Communication and personality. These are two of the skill sets you’ll need to develop if you’re thinking about becoming a data scientist, according to two industry veterans from Greenplum. Wikibon analyst Jeff Kelly sat down with Derek Lin and Noelle Sio, two data scientists currently working on big data solutions with EMC subsidiary Greenplum. During their interview at theCube at EMC World’s Data Science Summit mini event, Kelly took the opportunity to delve into an important area of the big data buzzword–how it actually translates to a career path to fill the growing gaps around emerging big data technology.
The role of the data scientist is something we’ve been exploring for a while, and its definition is as elusive as the term “big data” itself.
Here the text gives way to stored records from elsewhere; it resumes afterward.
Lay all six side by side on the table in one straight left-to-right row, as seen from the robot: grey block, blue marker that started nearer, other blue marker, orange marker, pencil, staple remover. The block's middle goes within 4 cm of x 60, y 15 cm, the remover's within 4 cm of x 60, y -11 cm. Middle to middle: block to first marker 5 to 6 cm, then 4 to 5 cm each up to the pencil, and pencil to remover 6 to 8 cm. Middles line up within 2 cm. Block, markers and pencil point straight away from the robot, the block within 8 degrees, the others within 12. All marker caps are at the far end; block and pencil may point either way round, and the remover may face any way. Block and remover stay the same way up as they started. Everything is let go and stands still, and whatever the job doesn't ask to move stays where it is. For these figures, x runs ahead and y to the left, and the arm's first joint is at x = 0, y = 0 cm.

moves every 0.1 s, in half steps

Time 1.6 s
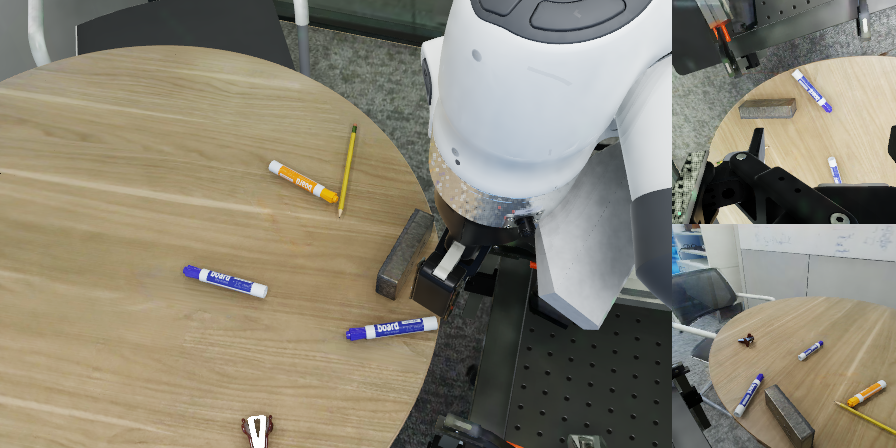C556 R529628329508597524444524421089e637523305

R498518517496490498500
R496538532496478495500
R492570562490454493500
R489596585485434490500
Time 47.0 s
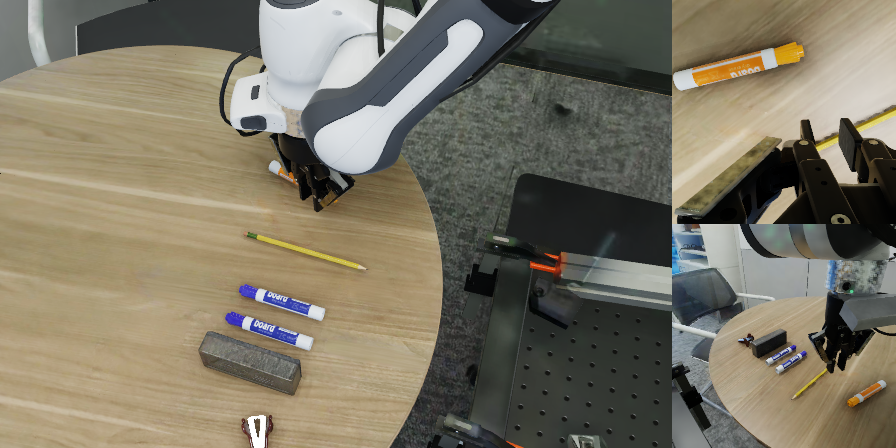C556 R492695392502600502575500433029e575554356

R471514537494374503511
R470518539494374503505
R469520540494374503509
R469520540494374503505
The result is a pretty broad gray area where data scientists are carving out their own niches across a wide range of industries, the common denominator being their ability to break down company problems down to the data and build up a solution for business implementation. That requires keen communication skills, as you have to work with the business leaders, and also understand the math behind the data.
“Sometimes [businesses] think they think they know what solution they want, but for us, we have to uncover their pain points to see how those problems manifest themselves, so we can bring it to the path part to understand it on our terms,” Sio explains.
It’s very much about balancing the left and right sides of the brain, which is a departure from the traditional career paths we’ve previously seen for mathematicians, statisticians and even engineers. And that requires certain personality traits that are willing to think outside the box.
New problems for new careers. As a self-proclaimed problem junkie, Sio thrives on the excitement of new challenges as a data scientist. “If you give me something, the gauntlet is thrown,” she smiles. “If I know how to solve it immediately, it wouldn’t be fun. These are things that haven’t been solved before. It bothers you and nags you to get to that next step. It’s so interesting and the payoff is great.
“It takes a special personality type that craves difficult, challenging things, and wants to learn something every time.”
Lin and Sio certainly make data science seem like an exciting trip, and that enthusiasm has led them each down a winding path traversing fraud detection in the finance industry and quality assurance in the broadcast media space. Indeed, data scientists are finding that their varied skill sets make them adaptable in an era where big data has big demands.
Which begs the questions, how does one become a data scientist and is my current job at risk? Sio would say not to worry. “You can’t start planning for what will happen until you know what’s happened. Find what about [data science] is interesting to you…start thinking about expanding your skills in math if you’re interested in mathematics. Choose something adjacent to your skill sets.”
Education will also play an important role in supporting the growing demand for data scientists, as Lin points out. He’d love to see more programs at the university level as well, encouraging a stronger push in engineering, science and math.